Moderateguy 8 years, 8 months ago

So typical. The same people who want abstinence only taught are wanting to require graphic depictions of abortion taught. You can't have it both ways people. Get your head out of the sand!

pelliott 8 years, 8 months ago

I wonder if there are any recall possibilities. Would a vote signiture petition work to force a recall?

badger 8 years, 8 months ago

headdesk

I swear by gods and little green apples, it's like you all have timewarped back forty years.

Whenever a book was banned, I personally went to the public library to get myself on the waiting list for it (because there were usually fifty other kids with the same ideas). If the library didn't stock it, my mom would usually buy it for me.

The maternal unit, it doth not dig the censorship.

wonderhorse 8 years, 8 months ago

badger

I have a 16 yr old boy. He has already read all of the books on the "banned" list because he is a scholar. If he hadn't been able to get them from school, he knows I already own them. Banning books is wrong, period.

Of course, so is abstinence-only sex ed.

Linda Endicott 8 years, 8 months ago

This reminds me of when I was 12 or so, and the big, bad buzz was all about "Valley of the Dolls". Everyone being so up in arms about it made me want to read the book, which I did. Not that it was even considered for the school library.

Oh, yeah, we smirked and giggled at some of the swear words and stuff. But basically, what I learned from that book was that Hollywood isn't always as glamorous and perfect as it seems to be.

That was about it. It didn't warp me at all.

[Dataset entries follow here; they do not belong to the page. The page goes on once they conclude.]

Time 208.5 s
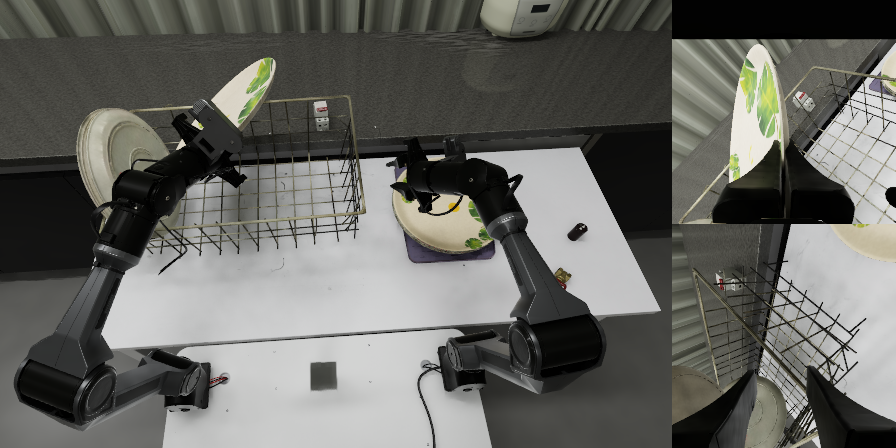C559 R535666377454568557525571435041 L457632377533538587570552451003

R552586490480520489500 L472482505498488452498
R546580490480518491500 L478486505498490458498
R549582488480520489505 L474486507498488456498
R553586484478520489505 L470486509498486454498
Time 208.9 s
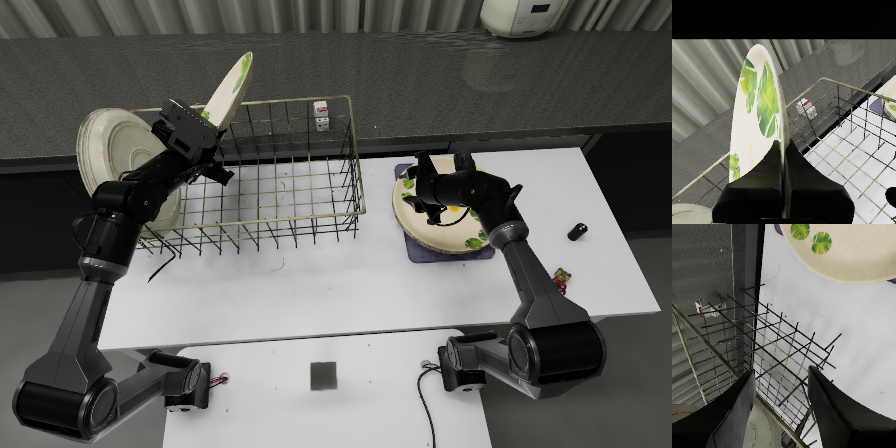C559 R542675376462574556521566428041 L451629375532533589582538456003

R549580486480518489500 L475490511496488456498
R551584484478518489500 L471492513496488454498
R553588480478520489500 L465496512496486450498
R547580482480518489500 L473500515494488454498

Come to think of it, the movie "Valley of the Dolls" used to be rated X. Now you can see it played on pretty much any channel on TV. And really, I've seen the movie, and it doesn't contain anything that you couldn't possibly see on an episode of Law and Order SVU.

My, how our values have changed. And yet we're still afraid to let the kiddies read books. Like they're going to be so influenced by them that they'll suddenly forget everything that their parents have taught them about their family values.

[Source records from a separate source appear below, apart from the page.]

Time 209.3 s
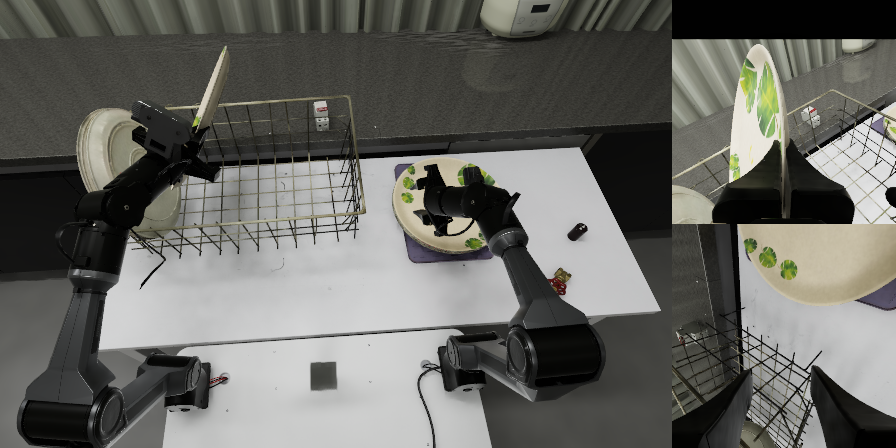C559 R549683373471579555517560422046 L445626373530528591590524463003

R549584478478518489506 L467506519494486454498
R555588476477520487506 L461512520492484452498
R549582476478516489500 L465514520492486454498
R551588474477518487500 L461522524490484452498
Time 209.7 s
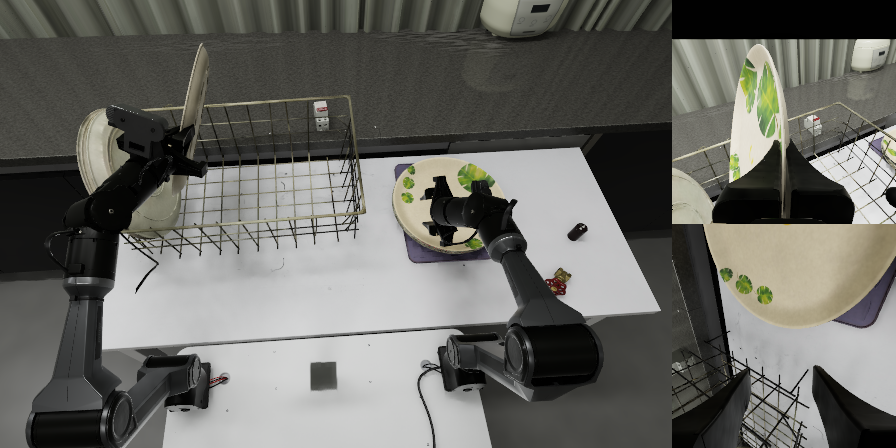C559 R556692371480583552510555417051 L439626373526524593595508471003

A few years ago, all the schools wanted to ban "Annie On My Mind"...so I got a copy and read it. I thought it was a great book.

We're talking about high school students here. Most of them are going to be adults soon, anyway, and can read whatever the hell they want to.

wonderhorse 8 years, 8 months ago

"Come to think of it, the movie "Valley of the Dolls" used to be rated X."

Think it was R, but point well made. It seems pretty tame now. The conversations I have had with my sons would have made my grandmother run from the room. My mother, on the other hand, has learned to deal with them (she has 5 grandkids). I hope my kids can be open with THEIR kids. This is about life and death, literall. Yes, abstinence is 100% sure, but it is also not the 100% choice.

SpeedRacer 8 years, 8 months ago

I went to a conservative, Latin Catholic school in the South in the 60's. The reading list included Catcher in the Rye which, in later years, was on the book burning list in many states. Regardless of the content of the book, educators saw the need to include the book because it was literature. Those who want to ban books would have a real eye opener if they actually READ their bibles. It is chock full of sex and violence.

Linda Endicott 8 years, 8 months ago

Yeah, it probably was R...but an R now would probably have been an X then...lol.

The Graduate would probably seem kind of tame now, too. Maybe I should watch it again.